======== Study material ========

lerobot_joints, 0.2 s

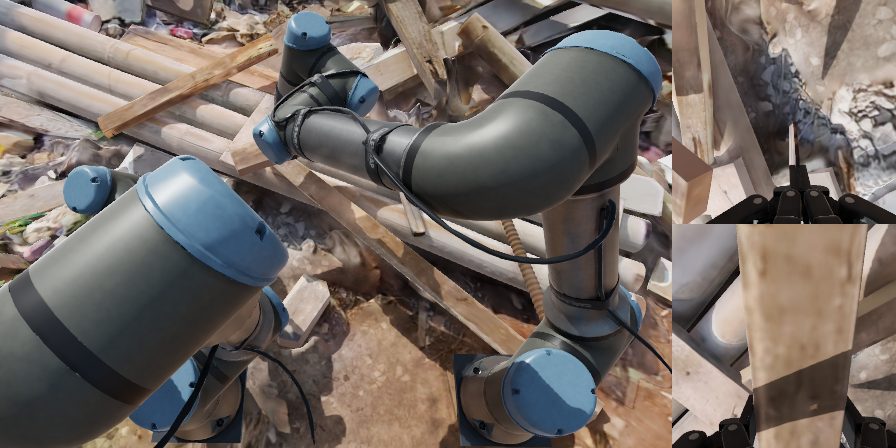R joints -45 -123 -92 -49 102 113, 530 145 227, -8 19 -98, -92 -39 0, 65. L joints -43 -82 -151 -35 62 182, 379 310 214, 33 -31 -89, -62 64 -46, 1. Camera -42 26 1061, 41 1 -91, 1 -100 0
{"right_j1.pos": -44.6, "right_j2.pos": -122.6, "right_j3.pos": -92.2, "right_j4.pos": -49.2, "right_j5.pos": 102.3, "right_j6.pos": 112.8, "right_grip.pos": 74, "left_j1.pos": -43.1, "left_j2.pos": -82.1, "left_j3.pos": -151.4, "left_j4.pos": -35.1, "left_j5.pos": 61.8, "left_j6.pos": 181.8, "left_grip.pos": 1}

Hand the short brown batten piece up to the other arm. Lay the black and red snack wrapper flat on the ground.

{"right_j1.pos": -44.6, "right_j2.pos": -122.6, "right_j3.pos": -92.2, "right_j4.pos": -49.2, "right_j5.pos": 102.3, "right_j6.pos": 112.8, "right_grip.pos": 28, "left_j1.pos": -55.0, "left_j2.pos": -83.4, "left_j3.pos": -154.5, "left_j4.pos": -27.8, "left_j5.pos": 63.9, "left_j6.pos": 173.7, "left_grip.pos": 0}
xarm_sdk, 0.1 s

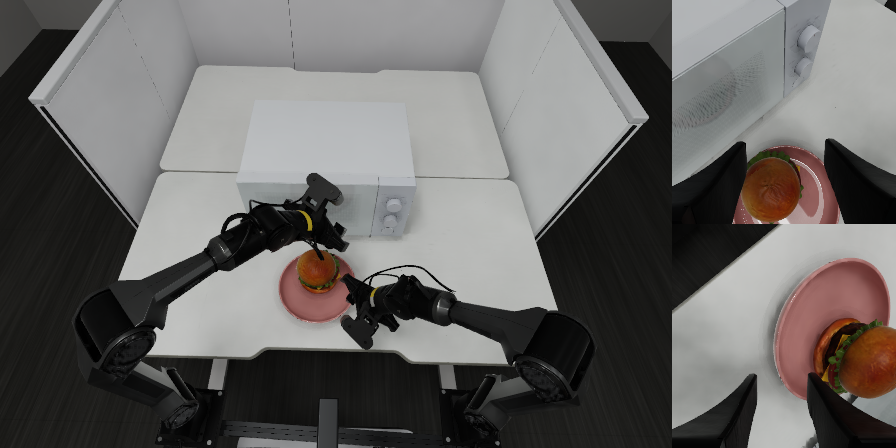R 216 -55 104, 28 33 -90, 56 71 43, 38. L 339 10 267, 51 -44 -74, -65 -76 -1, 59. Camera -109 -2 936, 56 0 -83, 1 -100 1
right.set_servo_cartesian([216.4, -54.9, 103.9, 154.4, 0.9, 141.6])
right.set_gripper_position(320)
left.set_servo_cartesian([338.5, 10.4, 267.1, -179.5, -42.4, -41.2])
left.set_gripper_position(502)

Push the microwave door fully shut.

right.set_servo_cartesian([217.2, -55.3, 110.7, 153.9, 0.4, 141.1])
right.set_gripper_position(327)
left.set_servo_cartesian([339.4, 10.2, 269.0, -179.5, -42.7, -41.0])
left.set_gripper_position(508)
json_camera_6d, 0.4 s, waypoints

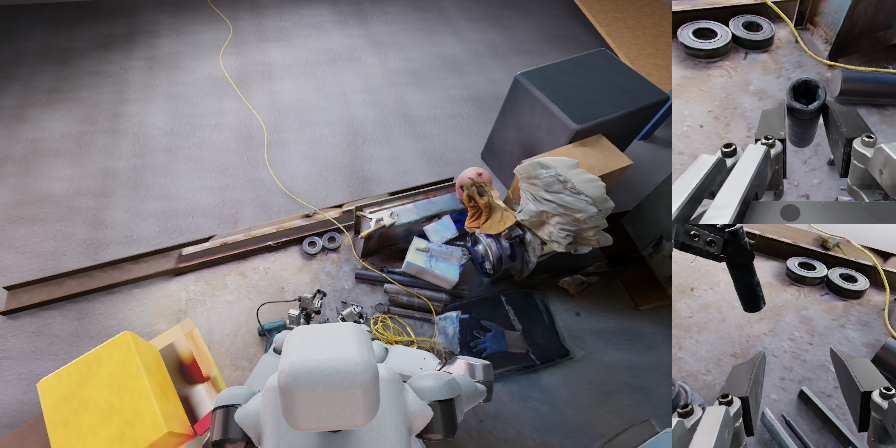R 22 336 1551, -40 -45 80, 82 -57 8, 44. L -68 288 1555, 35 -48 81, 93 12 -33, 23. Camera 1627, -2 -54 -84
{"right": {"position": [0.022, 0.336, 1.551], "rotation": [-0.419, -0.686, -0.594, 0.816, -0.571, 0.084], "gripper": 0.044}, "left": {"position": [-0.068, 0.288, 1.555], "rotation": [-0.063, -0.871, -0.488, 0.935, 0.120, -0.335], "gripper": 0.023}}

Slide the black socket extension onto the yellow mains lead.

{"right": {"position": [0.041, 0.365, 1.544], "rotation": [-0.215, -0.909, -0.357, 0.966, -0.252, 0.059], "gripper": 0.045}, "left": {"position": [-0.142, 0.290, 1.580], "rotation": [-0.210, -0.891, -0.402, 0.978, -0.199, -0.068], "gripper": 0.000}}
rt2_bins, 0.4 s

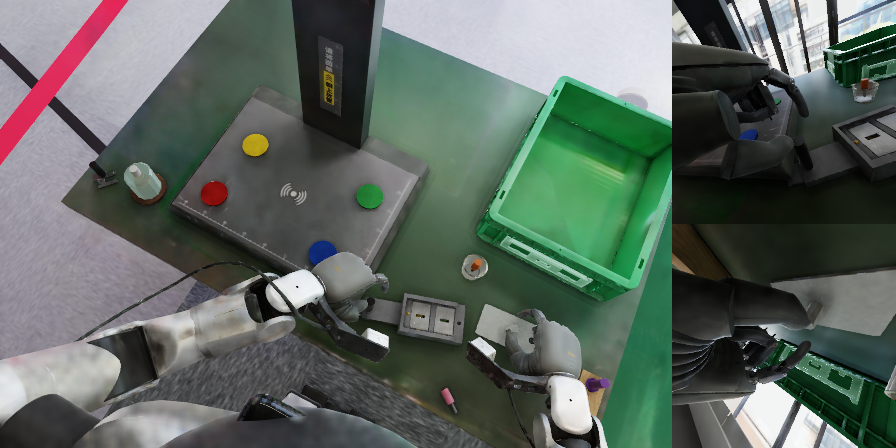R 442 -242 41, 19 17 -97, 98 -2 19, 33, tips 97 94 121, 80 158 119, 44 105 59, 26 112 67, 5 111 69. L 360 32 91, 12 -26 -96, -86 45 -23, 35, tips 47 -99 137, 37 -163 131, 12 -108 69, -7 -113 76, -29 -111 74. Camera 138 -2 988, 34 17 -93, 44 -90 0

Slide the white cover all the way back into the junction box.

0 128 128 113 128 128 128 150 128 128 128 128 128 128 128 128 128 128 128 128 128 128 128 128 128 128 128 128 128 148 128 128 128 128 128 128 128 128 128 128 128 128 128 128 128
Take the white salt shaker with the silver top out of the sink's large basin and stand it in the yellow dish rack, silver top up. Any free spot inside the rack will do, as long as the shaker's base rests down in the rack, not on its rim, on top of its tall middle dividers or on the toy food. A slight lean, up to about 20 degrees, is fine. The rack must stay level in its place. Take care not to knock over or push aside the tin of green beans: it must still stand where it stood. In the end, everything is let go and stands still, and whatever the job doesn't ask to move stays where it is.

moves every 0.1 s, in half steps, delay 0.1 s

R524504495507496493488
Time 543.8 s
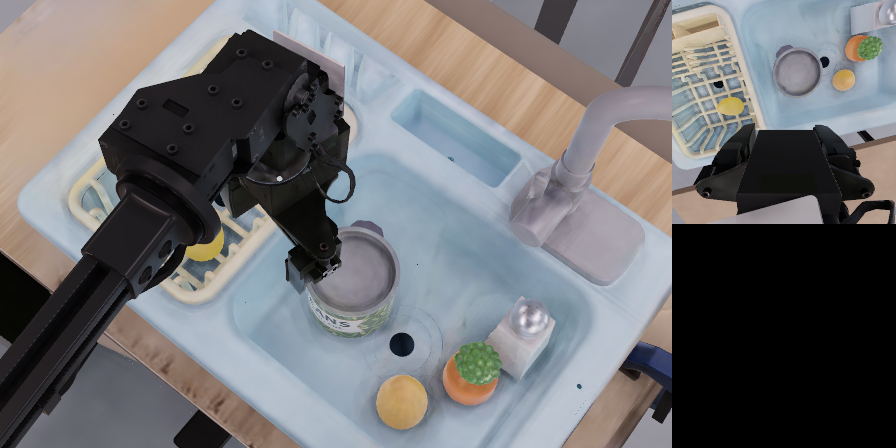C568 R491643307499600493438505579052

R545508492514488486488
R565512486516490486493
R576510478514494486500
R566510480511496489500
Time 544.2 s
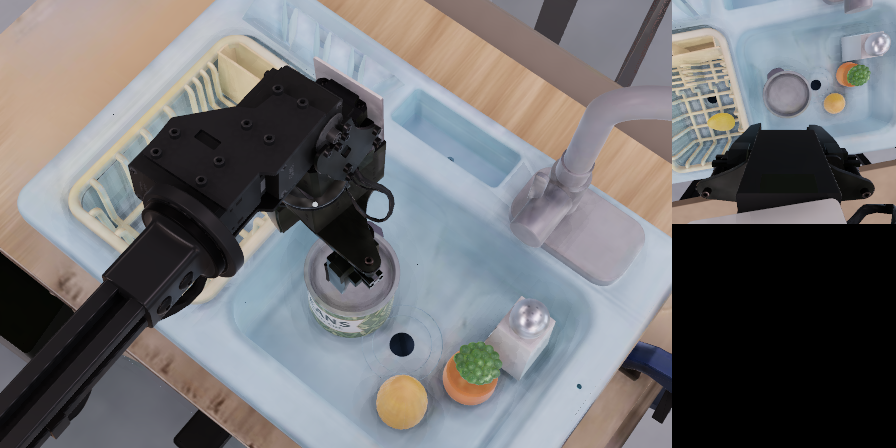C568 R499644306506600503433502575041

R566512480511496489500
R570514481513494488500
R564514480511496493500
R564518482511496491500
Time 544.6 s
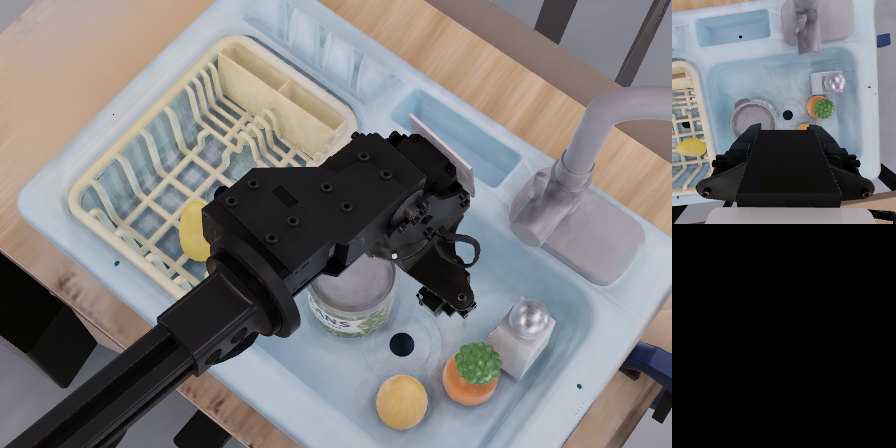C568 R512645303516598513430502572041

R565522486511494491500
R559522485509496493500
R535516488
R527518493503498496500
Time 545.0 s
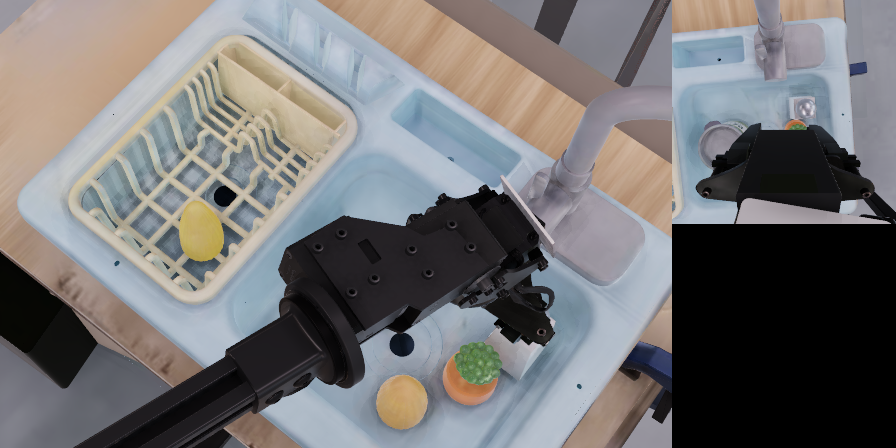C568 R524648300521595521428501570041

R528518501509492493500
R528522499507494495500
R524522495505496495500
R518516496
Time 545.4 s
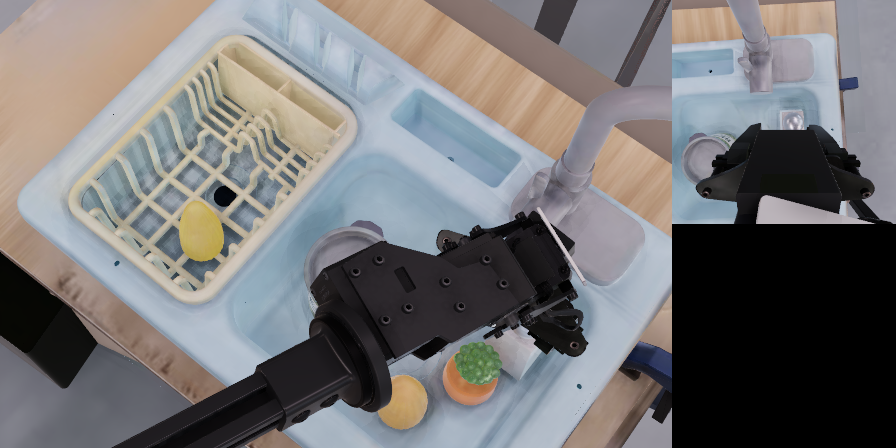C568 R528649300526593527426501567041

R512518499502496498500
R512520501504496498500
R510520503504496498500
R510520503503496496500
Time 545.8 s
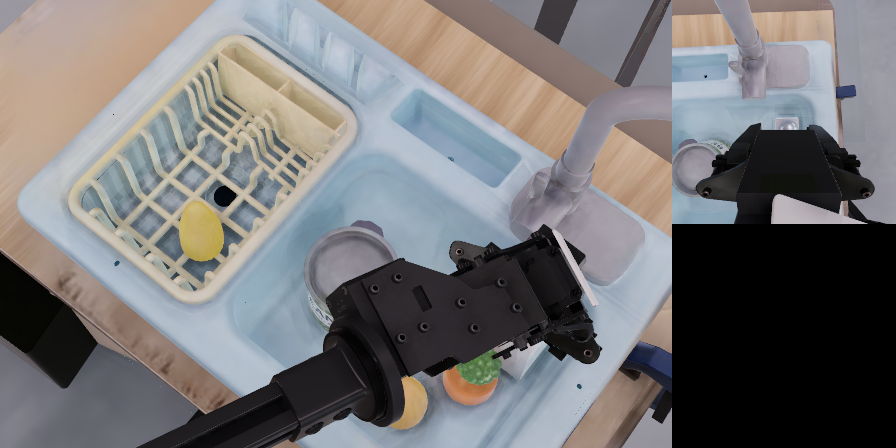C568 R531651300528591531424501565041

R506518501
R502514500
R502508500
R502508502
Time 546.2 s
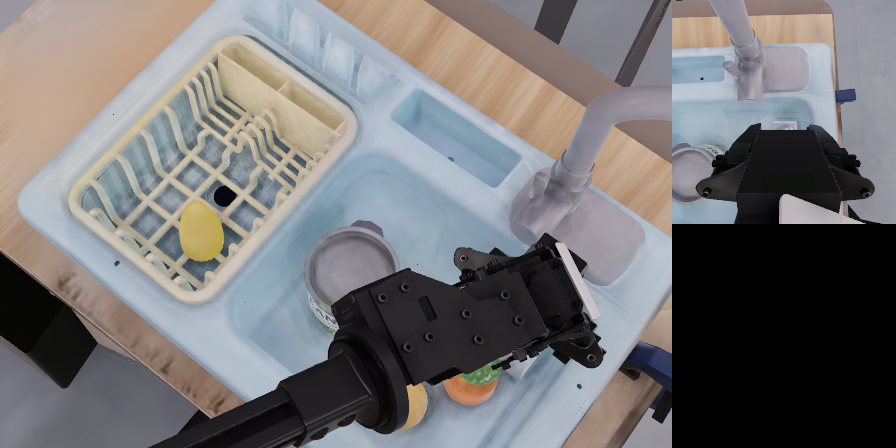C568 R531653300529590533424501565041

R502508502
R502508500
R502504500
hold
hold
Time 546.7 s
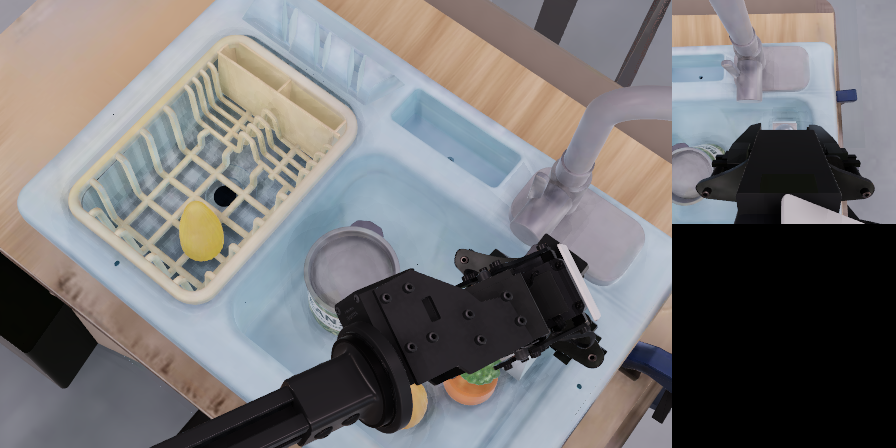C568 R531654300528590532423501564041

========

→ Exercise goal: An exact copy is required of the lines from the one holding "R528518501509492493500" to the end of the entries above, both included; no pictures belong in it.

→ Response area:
R528518501509492493500
R528522499507494495500
R524522495505496495500
R518516496
Time 545.4 s
C568 R528649300526593527426501567041

R512518499502496498500
R512520501504496498500
R510520503504496498500
R510520503503496496500
Time 545.8 s
C568 R531651300528591531424501565041

R506518501
R502514500
R502508500
R502508502
Time 546.2 s
C568 R531653300529590533424501565041

R502508502
R502508500
R502504500
hold
hold
Time 546.7 s
C568 R531654300528590532423501564041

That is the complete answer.